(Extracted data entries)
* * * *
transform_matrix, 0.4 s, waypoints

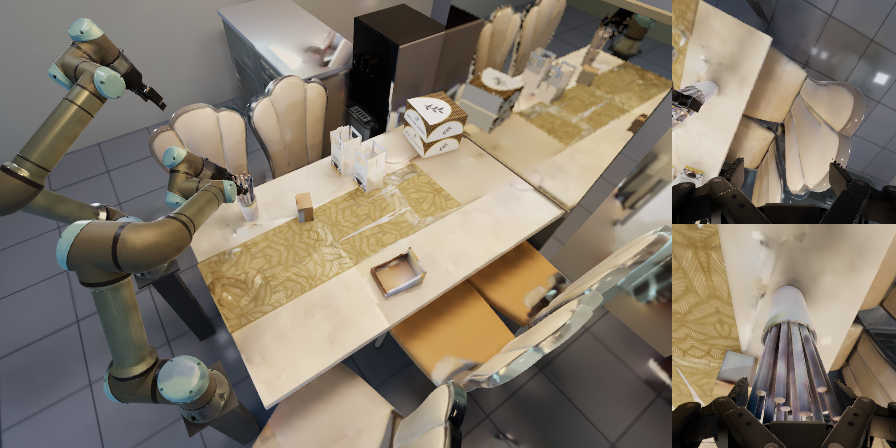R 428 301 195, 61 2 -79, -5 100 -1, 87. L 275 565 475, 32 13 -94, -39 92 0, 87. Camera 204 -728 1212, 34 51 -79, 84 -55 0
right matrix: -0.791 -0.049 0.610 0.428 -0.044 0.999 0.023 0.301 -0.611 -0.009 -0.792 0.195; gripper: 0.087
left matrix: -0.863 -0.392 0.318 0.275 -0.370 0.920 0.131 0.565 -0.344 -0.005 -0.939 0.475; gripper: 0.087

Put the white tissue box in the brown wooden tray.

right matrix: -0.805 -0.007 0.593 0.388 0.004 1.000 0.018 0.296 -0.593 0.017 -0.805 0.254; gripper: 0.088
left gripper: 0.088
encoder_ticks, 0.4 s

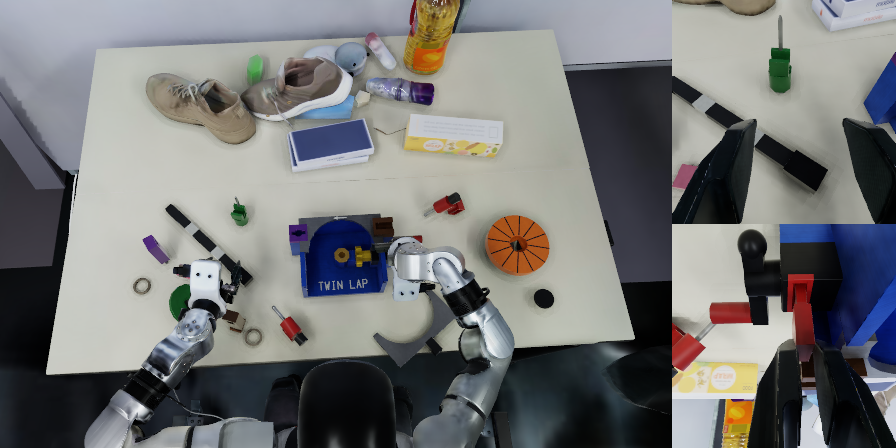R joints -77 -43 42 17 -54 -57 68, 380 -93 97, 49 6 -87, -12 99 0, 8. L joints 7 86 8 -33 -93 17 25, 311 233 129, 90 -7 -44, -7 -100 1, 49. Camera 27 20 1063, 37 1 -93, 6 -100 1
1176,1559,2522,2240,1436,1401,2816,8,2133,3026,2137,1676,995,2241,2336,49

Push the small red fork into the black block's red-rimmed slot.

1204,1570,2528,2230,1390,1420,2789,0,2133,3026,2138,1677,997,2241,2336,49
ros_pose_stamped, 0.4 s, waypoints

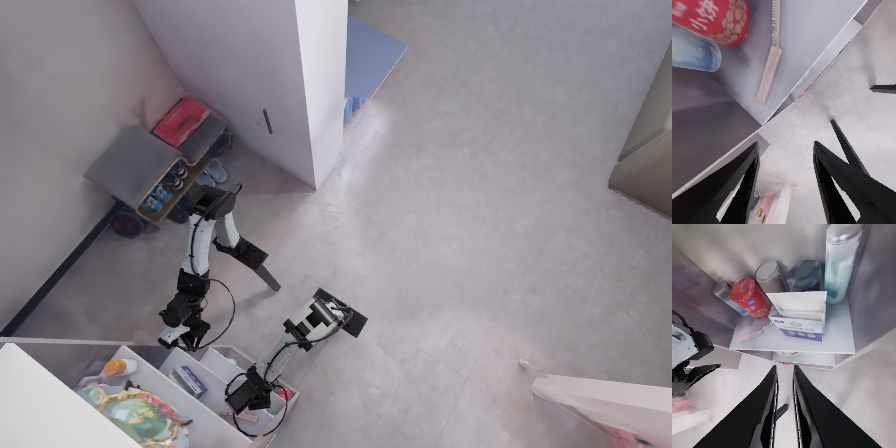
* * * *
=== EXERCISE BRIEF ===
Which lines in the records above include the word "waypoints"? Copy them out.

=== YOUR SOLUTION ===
transform_matrix, 0.4 s, waypoints
ros_pose_stamped, 0.4 s, waypoints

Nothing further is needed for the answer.